MOST MEMORABLE SCENES (MOVIES)
Harry Vs. Lucius Malfoy
Practically the whole Harry Potter series is about Harry facing deadly dangers and impossible odds, but the moment where he defies a much older and more powerful wizard at the end of film two, Harry Potter And The Chamber Of Secrets, is a turning point. He doesn’t blunder his way through the situation, he goes in with a clever plan, and he faces it armored in self-righteousness, with none of the visible fear or desperation that marked his previous face-offs. On top of that, this is a battle he could easily avoid, but consciously chooses to pursue anyway. So even though it’s a confrontation at least partially on behalf of Dobby the house-elf, the squeaky-voiced, annoying Jar-Jar Binks of the movie series, it’s still a thrill to see tiny little Harry coldly, calmly point out Lucius’ evildoing, then immediately punish it by engineering Dobby’s release from Lucius, then immediately reap the benefits, as Lucius attempts to strike him dead and Dobby reveals a confident, capable new side of his personality.
Dumbledore Vs. Voldemort
Of all the wizard battles in the films, the one that comes at the end of Harry Potter And The Order Of The Phoenix feels most intense, because it involves two matched masters, and series hero Harry Potter is little more than a piece of flotsam getting batted around the room. When Voldemort shows up to kill Harry and Dumbledore shows up to defend him, the two quickly lose sight of everything but each other, and launch into a dramatic pyrotechnic showdown that involves fire, water, broken glass, waves of energy, and sheer determination. It also involves Ralph Fiennes as Voldemort at his swanniest, smugly treating the fight as a ballet of destruction.
Riddikulus!
After two successive Defense Against The Dark Arts teachers with nothing much to offer, Remus Lupin is a breath of fresh air: He knows what he’s doing as a spellcaster, he genuinely cares about his students, and he makes a lively game out of standing up to an authentically scary hazard. After teaching his students about boggarts—monsters who take the form of whatever the wizard they’re facing fears most—he teaches them how to defend themselves with a wave of the wand, a shouted “Riddikulus!” and a mental image of their fears made, well, ridiculous.

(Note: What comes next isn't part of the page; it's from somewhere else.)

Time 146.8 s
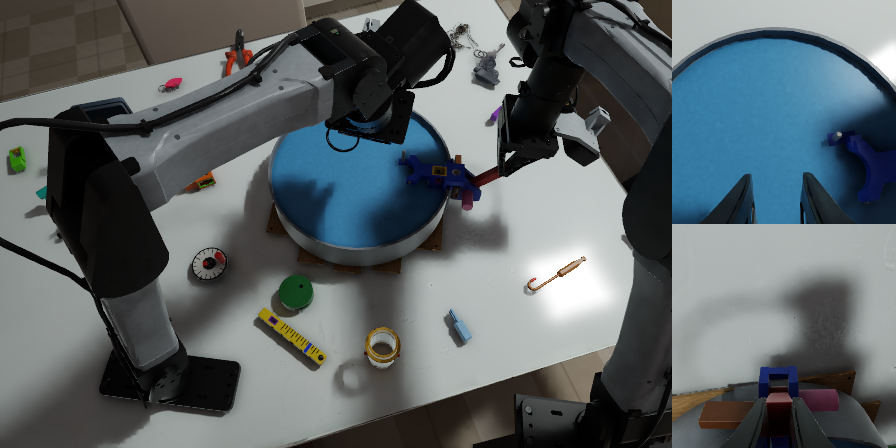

In the movie version of Prisoner Of Azkaban, director Alfonso Cuarón gives this scene a lively, funny snap, setting it to John Williams’ chopped-up take on Benny Goodman’s “Sing, Sing, Sing” (which Lupin plays on a Victrola, further revealing himself as the Hogwarts teacher with the best sense of humor and style), and using it to bring up playful images of Alan Rickman in fussy grandma drag and a spider on roller skates. (The giant clown-in-the-box? That’s just creepy.) Best of all, it’s something incredibly rare in the film versions: A sense of a normal day-in-the-life at Hogwarts, where the kids are actually learning something, and people besides the three protagonists get a shot at proving themselves. Then Harry Potter just has to step up and ruin everything by being Harry Potter, and the scene goes from hilarity to drama in one well-directed heartbeat.